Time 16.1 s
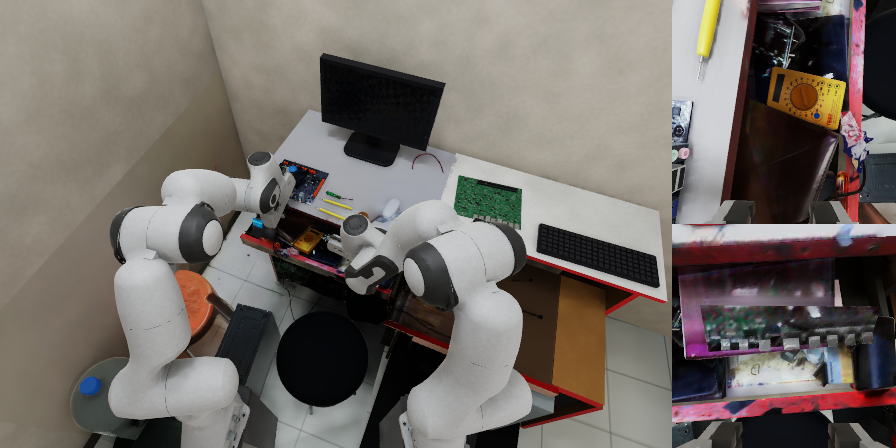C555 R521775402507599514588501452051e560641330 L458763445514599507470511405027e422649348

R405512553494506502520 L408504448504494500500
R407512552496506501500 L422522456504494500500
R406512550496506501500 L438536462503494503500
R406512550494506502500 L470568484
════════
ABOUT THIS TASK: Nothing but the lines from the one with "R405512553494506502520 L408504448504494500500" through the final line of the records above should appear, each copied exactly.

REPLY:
R405512553494506502520 L408504448504494500500
R407512552496506501500 L422522456504494500500
R406512550496506501500 L438536462503494503500
R406512550494506502500 L470568484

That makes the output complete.